La collecte d’adresses IP sur les réseaux P2P est illicite en Suisse. Dans une procédure exceptionnelle réunissant cinq juges, le tribunal fédéral suisse a estimé que l’activité anti-piratage de la société Logistep ne reposait sur aucune base légale. Son directeur pourrait être arrêté et poursuivi pénalement.

Le verdict est tombé, et il fait de la Suisse un paradis juridique pour les téléchargeurs. Mercredi, le tribunal fédéral a jugé que l’activité de la société Logistep était illicite, et a décidé d’ouvrir des poursuites pénales à son encontre. L’arrestation du directeur a même été demandée. Logistep était poursuivie par le Préposé à la protection des données, l’équivalent suisse de la CNIL, pour sa collecte d’adresses IP de pirates présumés sur les réseaux P2P. Les adresses IP étaient revendus aux ayants droit pour leur permettre de menacer les abonnés de poursuites s’ils ne payaient pas un dédommagement de plusieurs centaines d’euros.

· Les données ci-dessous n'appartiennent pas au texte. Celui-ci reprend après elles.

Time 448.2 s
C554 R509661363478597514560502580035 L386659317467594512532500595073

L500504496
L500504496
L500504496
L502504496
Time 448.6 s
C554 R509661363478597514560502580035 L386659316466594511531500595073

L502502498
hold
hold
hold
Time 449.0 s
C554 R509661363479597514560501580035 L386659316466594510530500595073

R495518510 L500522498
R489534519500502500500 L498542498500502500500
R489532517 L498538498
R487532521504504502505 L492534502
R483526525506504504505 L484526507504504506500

Par une majorité de trois juges contre deux, la plus haute juridiction suisse a estimé que l’adresse IP était une donnée personnelle, que la collecte des adresses IP ne reposait sur aucune base légale, et que l’activité de Logistep était donc une atteinte illicite à la vie privée des internautes. L’audience publique, inédite en matière de nouvelles technologies, avait été prévue pour le mois d’avril, avant d’être reportée. Il s’agit d’une procédure rare, utilisée surtout lorsque les magistrats souhaitent publier une décision de principe devant faire jurisprudence.

Alerté par l’association Razorback, le Préposé à la protection des données s’était ému, lorsque nous avions révélé l’affaire Techland en 2007, de découvrir que des adresses IP collectées par Logistep avaient été exploitées pour menacer des centaines d’internautes, notamment français. Le gendarme de la vie privée avait exigé de la société suisse qu’elle « mett(e) immédiatement fin au traitement de données qu’elle effectue« , sans effet.

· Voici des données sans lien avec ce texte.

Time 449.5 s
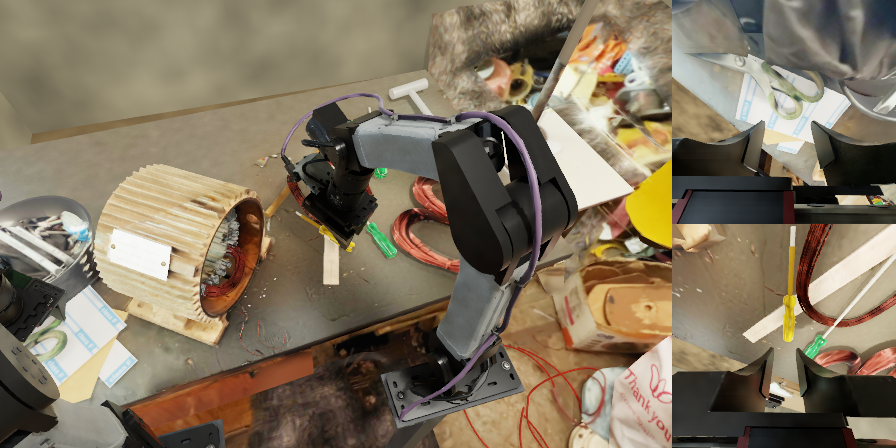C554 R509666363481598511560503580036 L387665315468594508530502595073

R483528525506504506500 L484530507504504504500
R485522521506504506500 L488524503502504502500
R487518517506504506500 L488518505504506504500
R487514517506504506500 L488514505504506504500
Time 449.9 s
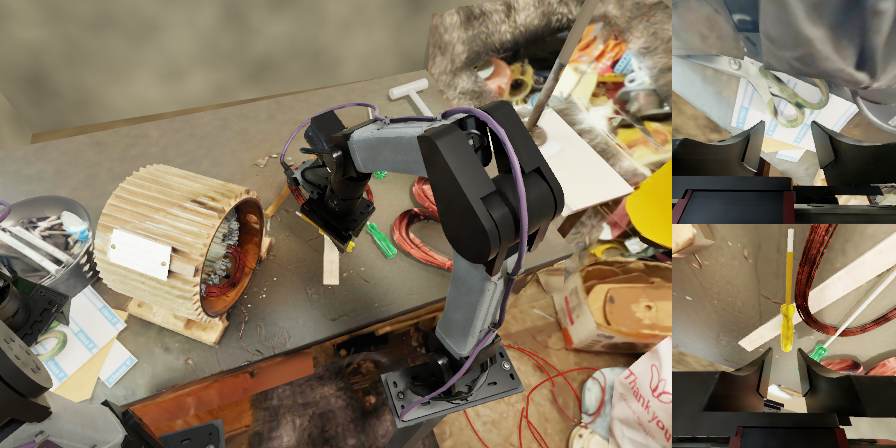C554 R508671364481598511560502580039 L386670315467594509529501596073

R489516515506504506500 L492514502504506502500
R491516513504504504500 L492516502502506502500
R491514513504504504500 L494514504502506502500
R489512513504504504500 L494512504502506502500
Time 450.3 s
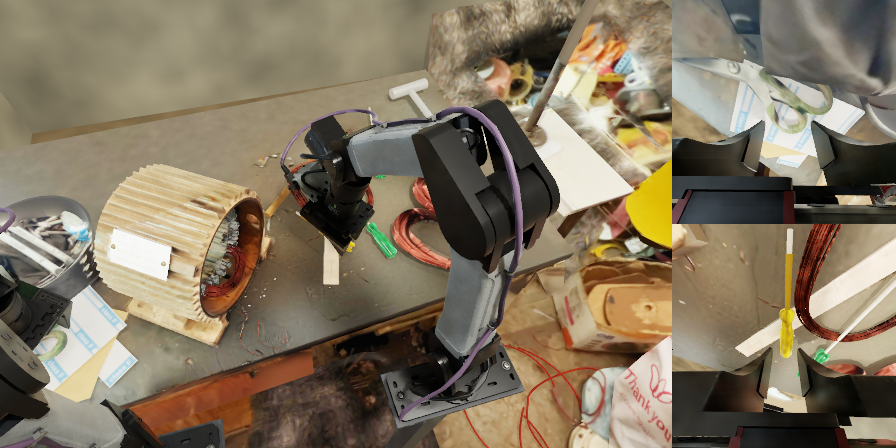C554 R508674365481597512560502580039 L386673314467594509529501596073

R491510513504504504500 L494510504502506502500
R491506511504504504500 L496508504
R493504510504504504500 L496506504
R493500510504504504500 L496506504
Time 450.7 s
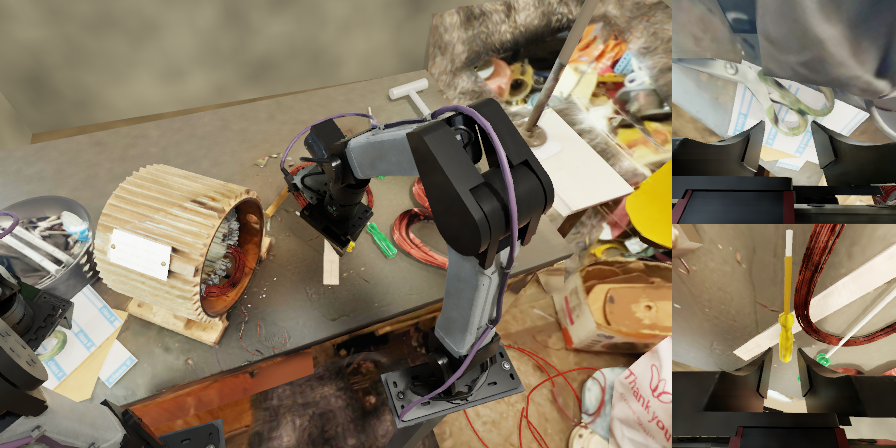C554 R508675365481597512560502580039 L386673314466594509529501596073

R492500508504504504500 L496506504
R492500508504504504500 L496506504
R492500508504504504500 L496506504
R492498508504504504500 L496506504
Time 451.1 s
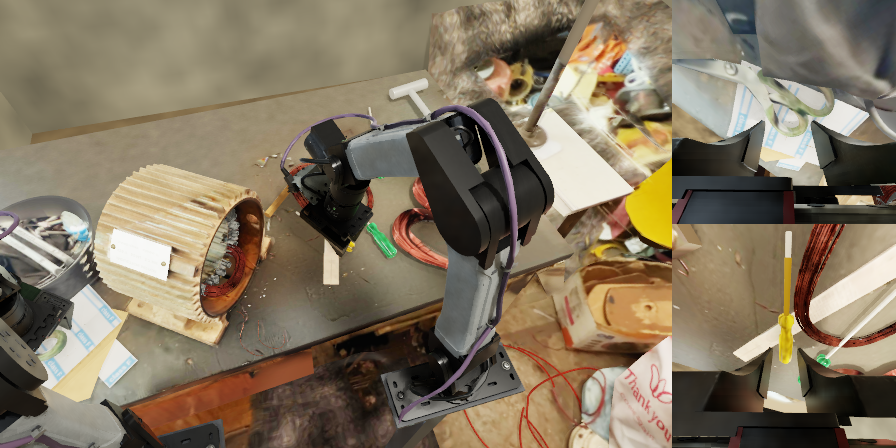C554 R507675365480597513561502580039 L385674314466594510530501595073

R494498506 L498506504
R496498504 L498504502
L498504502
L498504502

Dans un jugement de première instance, le tribunal administratif avait estimé que l’ampleur du piratage était telle qu’elle justifiait les moyens employés, et qu’il n’y avait pas besoin pour Logistep d’être autorisée à collecter les adresses IP sur les réseaux Peer-to-Peer. Cette décision avait scandalisé le Préposé la protection des données, qui avait interjeté appel, avec Razorback. L’association a d’ailleurs été très active sur le dossier, en fournissant notamment deux avis de droit au Préposé pour enrichir son recours.

La décision rendue ce mercredi, qui n’est pas susceptible d’appel, rend de fait la chasse aux pirates illicite en Suisse. Contrairerement au droit français qui avait été amendé en ce sens en prévision de la riposte graduée, le droit suisse ne permet pas à des acteurs privés de collecter des données relatives à des infractions.

Les relevés de Logistep avaient été utilisés en France, avant que la CNIL juge irrégulière l’exploitation qui en avait été faite par une avocate parisienne, ensuite condamnée par le Conseil de l’Ordre. On ne sait pas, aujourd’hui, qui étaient encore clients de Logistep.